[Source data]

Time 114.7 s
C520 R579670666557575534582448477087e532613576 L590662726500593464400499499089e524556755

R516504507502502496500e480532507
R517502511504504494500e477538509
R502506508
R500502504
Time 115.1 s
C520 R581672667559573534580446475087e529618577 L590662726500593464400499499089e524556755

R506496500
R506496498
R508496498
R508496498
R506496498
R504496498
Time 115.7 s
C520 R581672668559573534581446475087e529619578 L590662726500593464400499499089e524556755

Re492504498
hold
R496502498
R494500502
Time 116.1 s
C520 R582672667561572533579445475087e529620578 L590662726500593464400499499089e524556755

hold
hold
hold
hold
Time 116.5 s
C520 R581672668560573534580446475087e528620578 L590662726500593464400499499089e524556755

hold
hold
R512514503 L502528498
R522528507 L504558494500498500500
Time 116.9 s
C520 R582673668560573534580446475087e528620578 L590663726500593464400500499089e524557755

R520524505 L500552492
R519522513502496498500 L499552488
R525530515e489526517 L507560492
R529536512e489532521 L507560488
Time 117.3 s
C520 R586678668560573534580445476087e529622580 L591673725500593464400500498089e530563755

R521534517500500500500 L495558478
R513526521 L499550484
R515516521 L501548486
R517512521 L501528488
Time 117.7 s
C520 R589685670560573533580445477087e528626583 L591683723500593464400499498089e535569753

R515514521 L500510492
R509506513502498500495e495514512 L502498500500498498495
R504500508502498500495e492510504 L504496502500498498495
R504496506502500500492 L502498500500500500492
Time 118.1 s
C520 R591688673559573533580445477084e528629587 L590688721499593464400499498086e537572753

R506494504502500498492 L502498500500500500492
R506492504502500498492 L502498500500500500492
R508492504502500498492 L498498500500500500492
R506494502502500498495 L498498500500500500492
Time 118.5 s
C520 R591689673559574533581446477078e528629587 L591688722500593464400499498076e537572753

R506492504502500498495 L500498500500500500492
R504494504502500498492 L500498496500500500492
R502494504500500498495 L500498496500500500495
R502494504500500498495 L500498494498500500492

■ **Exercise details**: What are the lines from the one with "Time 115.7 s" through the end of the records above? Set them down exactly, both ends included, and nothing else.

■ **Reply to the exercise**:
Time 115.7 s
C520 R581672668559573534581446475087e529619578 L590662726500593464400499499089e524556755

Re492504498
hold
R496502498
R494500502
Time 116.1 s
C520 R582672667561572533579445475087e529620578 L590662726500593464400499499089e524556755

hold
hold
hold
hold
Time 116.5 s
C520 R581672668560573534580446475087e528620578 L590662726500593464400499499089e524556755

hold
hold
R512514503 L502528498
R522528507 L504558494500498500500
Time 116.9 s
C520 R582673668560573534580446475087e528620578 L590663726500593464400500499089e524557755

R520524505 L500552492
R519522513502496498500 L499552488
R525530515e489526517 L507560492
R529536512e489532521 L507560488
Time 117.3 s
C520 R586678668560573534580445476087e529622580 L591673725500593464400500498089e530563755

R521534517500500500500 L495558478
R513526521 L499550484
R515516521 L501548486
R517512521 L501528488
Time 117.7 s
C520 R589685670560573533580445477087e528626583 L591683723500593464400499498089e535569753

R515514521 L500510492
R509506513502498500495e495514512 L502498500500498498495
R504500508502498500495e492510504 L504496502500498498495
R504496506502500500492 L502498500500500500492
Time 118.1 s
C520 R591688673559573533580445477084e528629587 L590688721499593464400499498086e537572753

R506494504502500498492 L502498500500500500492
R506492504502500498492 L502498500500500500492
R508492504502500498492 L498498500500500500492
R506494502502500498495 L498498500500500500492
Time 118.5 s
C520 R591689673559574533581446477078e528629587 L591688722500593464400499498076e537572753

R506492504502500498495 L500498500500500500492
R504494504502500498492 L500498496500500500492
R502494504500500498495 L500498496500500500495
R502494504500500498495 L500498494498500500492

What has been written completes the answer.